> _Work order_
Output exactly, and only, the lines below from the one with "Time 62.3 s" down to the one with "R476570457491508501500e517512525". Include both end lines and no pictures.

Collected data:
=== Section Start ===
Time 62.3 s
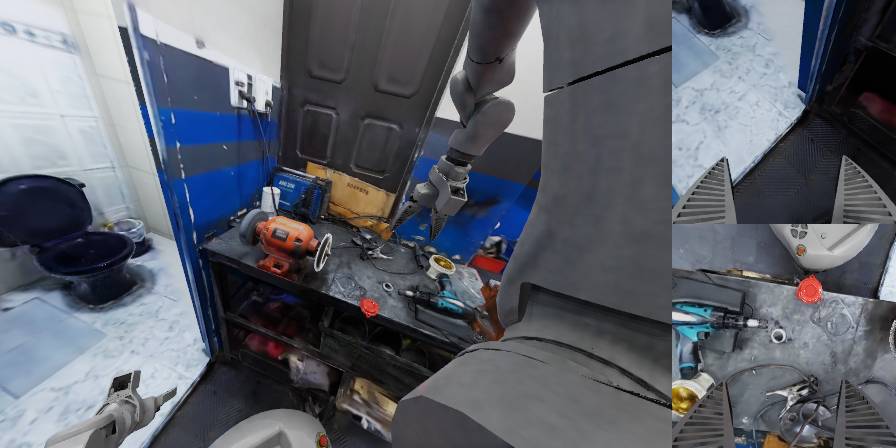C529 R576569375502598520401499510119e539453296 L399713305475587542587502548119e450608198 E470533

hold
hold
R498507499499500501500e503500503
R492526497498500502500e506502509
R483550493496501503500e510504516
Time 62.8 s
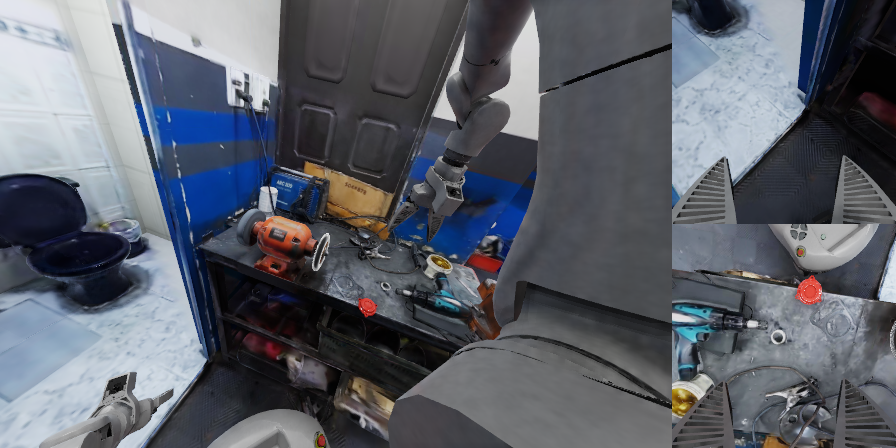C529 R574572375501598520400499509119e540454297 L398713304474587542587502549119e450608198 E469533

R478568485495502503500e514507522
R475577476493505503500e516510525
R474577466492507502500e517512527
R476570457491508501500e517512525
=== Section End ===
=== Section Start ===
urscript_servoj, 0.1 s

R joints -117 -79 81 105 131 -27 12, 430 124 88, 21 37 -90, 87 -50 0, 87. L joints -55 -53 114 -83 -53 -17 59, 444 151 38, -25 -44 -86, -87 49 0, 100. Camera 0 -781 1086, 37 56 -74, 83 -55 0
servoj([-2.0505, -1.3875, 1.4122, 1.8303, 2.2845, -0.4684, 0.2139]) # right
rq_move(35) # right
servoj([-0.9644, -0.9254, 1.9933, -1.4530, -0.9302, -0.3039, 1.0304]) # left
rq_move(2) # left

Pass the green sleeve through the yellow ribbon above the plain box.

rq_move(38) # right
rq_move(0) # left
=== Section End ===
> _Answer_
Time 62.3 s
C529 R576569375502598520401499510119e539453296 L399713305475587542587502548119e450608198 E470533

hold
hold
R498507499499500501500e503500503
R492526497498500502500e506502509
R483550493496501503500e510504516
Time 62.8 s
C529 R574572375501598520400499509119e540454297 L398713304474587542587502549119e450608198 E469533

R478568485495502503500e514507522
R475577476493505503500e516510525
R474577466492507502500e517512527
R476570457491508501500e517512525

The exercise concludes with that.